My research interests are theoretical and observational cosmology. The topics I am currently working on are:
primordial gravitational waves from inflation (and preheating), primordial non-Gaussianity from preheating, dark energy parametrization, and cosmological parameter estimation using a variety of observational data (CMB, weak lensing, Type Ia supernovae, galaxy power spectrum, Lya forests). I am particularly familiar with cosmomc package and scalar fields lattice simulation code.
In the past I have modified cosmomc to constrain a variety of interesting models: quintessence/phantom dark energy models, decaying dark matter, Infra-red cascading during inflation. I have also written a weak lensing likelihood code to include the weak lensing data into Mukov Chain Monte Carlo (MCMC) simulation. In the left panel I am showing the equation of state (EOS) of dark energy and the fractional cold dark matter density are constrained by different cosmological data sets. For each data set, the degeneracy between the two parameters causes "cosmic confusion". However, with many complementary cosmological observations, such degeneracy can be broken. The parameters constrained by a combination of the many cosmological observations converge to a concordance model.

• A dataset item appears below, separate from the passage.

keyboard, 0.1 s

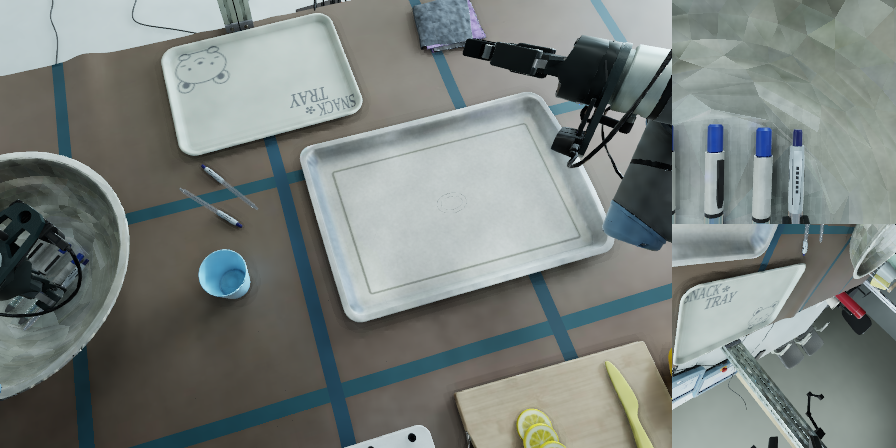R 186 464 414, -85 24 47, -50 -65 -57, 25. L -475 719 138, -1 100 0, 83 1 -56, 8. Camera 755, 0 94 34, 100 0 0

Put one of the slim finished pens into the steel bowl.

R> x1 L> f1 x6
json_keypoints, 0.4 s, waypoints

Shown in the right panel is the constraint on fractional matter density $\Omega_m$, and $\sigma_8$, a key cosmological parameter describing the amplitude of linear matter power spectrum at scale $8h^{-1}$ Mpc. Althoug little tension between different data sets can be seen in this case, at two sigma (95.4% confidence) level they are consistent with the standard flat $\Lambda$CDM model.
In both plots I have used the latest available data sets in Nov 2009, which include Cosmic Microwave Background data (WMAP 5, Boomerang, Acbar, CBI, MAXIMA, DASI, VSAF, QUAD, BICEP), Weak Lensing data (COSMOS, CFHTLS-wide, RCS, VIRMOS, GaBoDS), Large Scale Structure data (SDSS LRG DR7), and Lyman alpha forest data.
Another thing I have been doing for a while is using lattice simulation to study early universe preheating. I have implemented 4-th, 6-th, and 8-th order symplectic integrator in the lattice simulation code.
It now can conserve energy at 10-12 level for canonical scalar fields simulations.
The extension to non-canonical scalar fields is done in August 2009.
The key component of the code is a sympletic - Runge-Kutta hybrid integrator, which can conserve energy at 10-8 level for non-canonical scalar fields simulations (the benchmark models I have tried are Roulette inflation models and Racetrack inflation models). The right panel shows the evolution of Roulette field $\tau_2$ (the real part of last-stablized modulus) on a 2D slice in the lattice simulation box (see our paper arXiv: 0909.0503). The simulation boxsize is 0.006H-1, where H is the Hubble parameter at the end of inflation.
The movie in the left panel visualizes our work "Cosmological Fluctuation from Infra-red Cascading During Inflation". Before our work, it was thought that small scale particle creation can not affect large scale cosmological perturbations and the only effect will be changing the background motion of inflaton. This is however incorrect. As you can see in the movie from lattice simulation, $\delta\phi$ is first generated at small scales through $\phi$-$\chi$ scattering. The gradient energy at small scales soon flows to large scales through infra-red cascading. These long-wave length fluctuations will be frozen after they leave the horizon. The amplitude of such fluctuations, in our toy 4-legs models, depending on the value of coupling g^2, can be comparable to the standard one from vacuum fluctuation (g^2~0.01 is sufficient to make a 10% level bump in the primordial scalar power spectrum).
Resources
code
Documentation
link
A multi-pool MCMC engine
In cosmomc package, (backup and) repalce source/MCMC.f90 with this file. Recompile. You are done. In the cases that likelihood has multiple maximums, the plugin tends to work better.
But I can not promise it works better for all cases. Also, my code does not support checkpoint (but it should be easy to add it by yourself).
This is my little cute MPI-OMP hybrid fast Fourier transformation code. It is specialized to do 3D Fourier transformation for a 2^n x 2^n x 2^n cubic box. MPI-FFT can be significantly faster if you do not sort the output into human-readable order. To do operations in Fourier space, you can use the little subroutine "FFT_unscramble" and "FFT_scramble" to convert between human-readable-order and MPI-FFT-optimized-order. FFTW can also do the "scrambled FFT", but I could not find the documentation of "scrambled space", which is needed for most operations in Fourier space (for example extracting the TT part of metric perturbation). This code also include a subroutine to realize random Gaussian field for a given power spectrum, and a subroutine to calculate power spectrum for a given field.